Dutch composer Joey Roukens’ 365 in April takes the listener on a journey over exactly 365 measures, passing through ethereal, impressionistic textures, to an almost Mahlerian rhetoric, to minimalist passages with references to pop and jazz, eventually ending exactly at the point where the piece started (not unlike a calendar year).

Sofia Gubaidulina’s 1971 Fairytale Poem was written originally for a children’s radio program based on the fairy tale, “The Little Piece of Chalk,” by the Czech writer Mazourek. The main character is a small piece of chalk that dreams of drawing wonderful castles and beautiful gardens with pavilions and the sea.

Our new series, Currents, is an interdisciplinary chamber music series featuring artists that are exploring the depth of our identities.

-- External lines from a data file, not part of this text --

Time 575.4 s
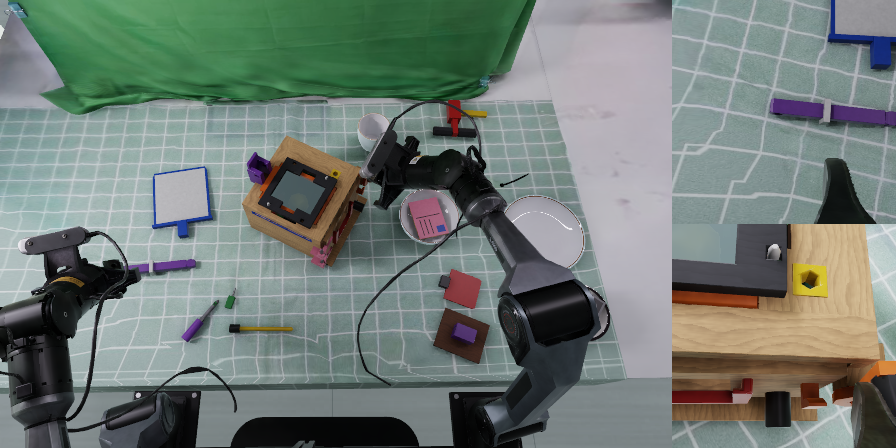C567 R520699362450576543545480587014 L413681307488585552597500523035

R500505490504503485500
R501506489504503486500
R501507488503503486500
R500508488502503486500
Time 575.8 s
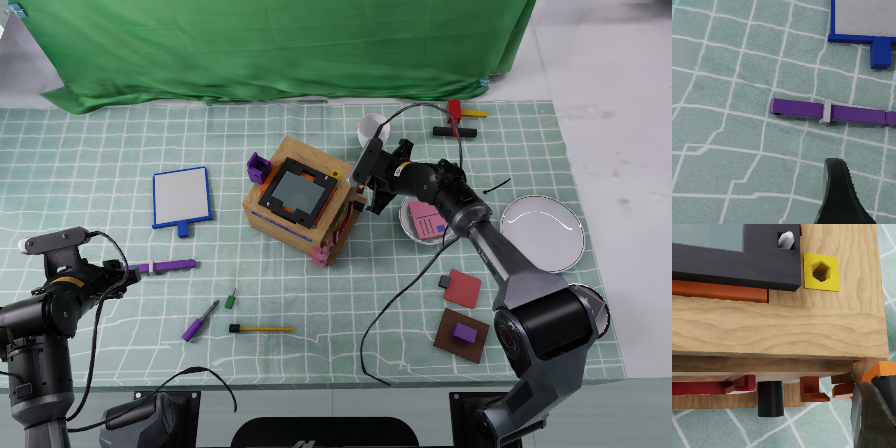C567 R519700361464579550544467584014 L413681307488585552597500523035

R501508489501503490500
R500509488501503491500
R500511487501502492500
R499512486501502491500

The series opens in November with Difficult Grace, a multimedia semi-autobiographical exploration of identity, past/present histories and personal growth drawing inspiration from the Great Migration. Cellist Seth Parker Woods and choreographer/dancer Roderick

George perform music written by Freida Abtan, Monty Adkins, Fredrick Gifford, Ted Hearne, Devonté Hynes a.k.a Blood Orange, Nathalie Joachim, Coleridge-Taylor Perkinson, and Pierre Alexandre Tremblay.

The next installment of the Currents series in January features the one act chamber opera Tres Minutos composed and conducted by Nicolás Lell Benavides with libretto by Marella Martin Koch. Inspired by a real program that reunites families separated by immigration policies at the U.S.-Mexico Border, but only for three minutes.

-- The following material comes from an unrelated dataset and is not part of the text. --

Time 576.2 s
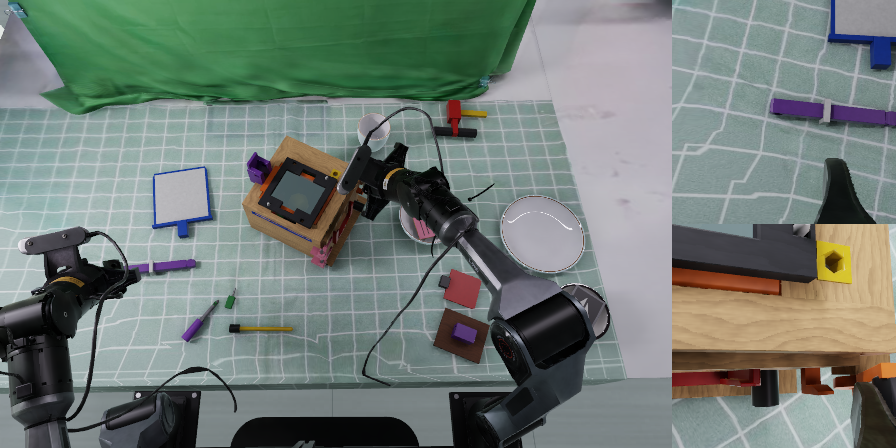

The final concert on the Currents series in March is a concert curated by IranianAmerican composer Gity Razaz of music honoring the mystical beauty of Persian culture and the power of women to shape history both past and present.

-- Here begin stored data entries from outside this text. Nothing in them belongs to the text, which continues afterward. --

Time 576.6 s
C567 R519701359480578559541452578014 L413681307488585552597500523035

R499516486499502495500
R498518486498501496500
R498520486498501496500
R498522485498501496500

Each of our Family Concert Series also features works by living composers, starting in November with Jessie Montgomery’s Because, A Symphony of Serendipity, which brings to life Mo Williems' award-winning children’s book, Because, and Arturo Márquez’s Conga del Fuego which is a fiery adventure that uses conga rhythms in an expression of joy.

The February Family Concert tells the story of friendship through Pulitzer Prize-winning composer Caroline Shaw’s musical adaptation of The Mountain that Loved a Bird by Alice McLerran. In April, the Family Concert features Mason Bates' Philharmonia Fantastique, an animated film that follows a magical Sprite exploring the fundamental connections between music, sound, performance, creativity and technology.